景礫能在中心城生存,並開拓出一個團隊,除了人脈關係,他也是有腦子的,穿著這身防護衣,你管這叫武館的學員?


    這他嗎至少是公司高管和政府處長一級才能穿的防護衣!


    信息一定出錯了。


    對方背後肯定還有一個高明的共鳴者。


    這下問題就變得複雜了,他背後冷汗都下來了,拚命想著到底是誰在針對自己,是因為那批貨?還是之前哪件大人物囑咐的事情沒收拾幹淨?


    他也沒想著能和解,別人都殺到門上了,還能放過自己?別開玩笑了。動手到這個地步,就算自己肯退讓,對方也不會相信自己事後會善罷甘休的,隻能幹到底!


    要麽被人殺,要麽就是他殺了別人!


    這些念頭在他的腦海裏一瞬間就轉過了,他神情變得獰厲起來,惡狠狠的發出命令:“給我想辦法解決他!”

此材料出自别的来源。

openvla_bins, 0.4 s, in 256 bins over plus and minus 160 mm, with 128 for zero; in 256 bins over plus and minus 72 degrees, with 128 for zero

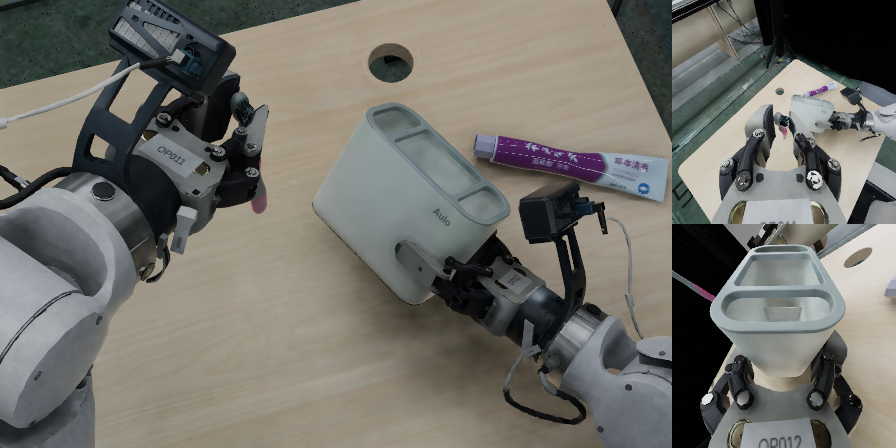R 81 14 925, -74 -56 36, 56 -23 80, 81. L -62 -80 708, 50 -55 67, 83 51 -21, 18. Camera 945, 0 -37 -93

    這些團隊精英聽到他的命令,排列成了小隊陣型,前麵一排人立刻舉起了手裏的防衛盾牌,從身邊抽出了鋼錘鋼棒,後麵則有人取出了伸縮杆長叉,他們從三個方向上朝著陳傳這裏慢慢逼圍過來。


    景礫則是立刻關照身邊的共鳴者說:“給我查他的真實身份!”


    那個共鳴者知道自己剛才出錯了,一聲不吭開始查詢,可是每次查到之後,總是發現對應不上。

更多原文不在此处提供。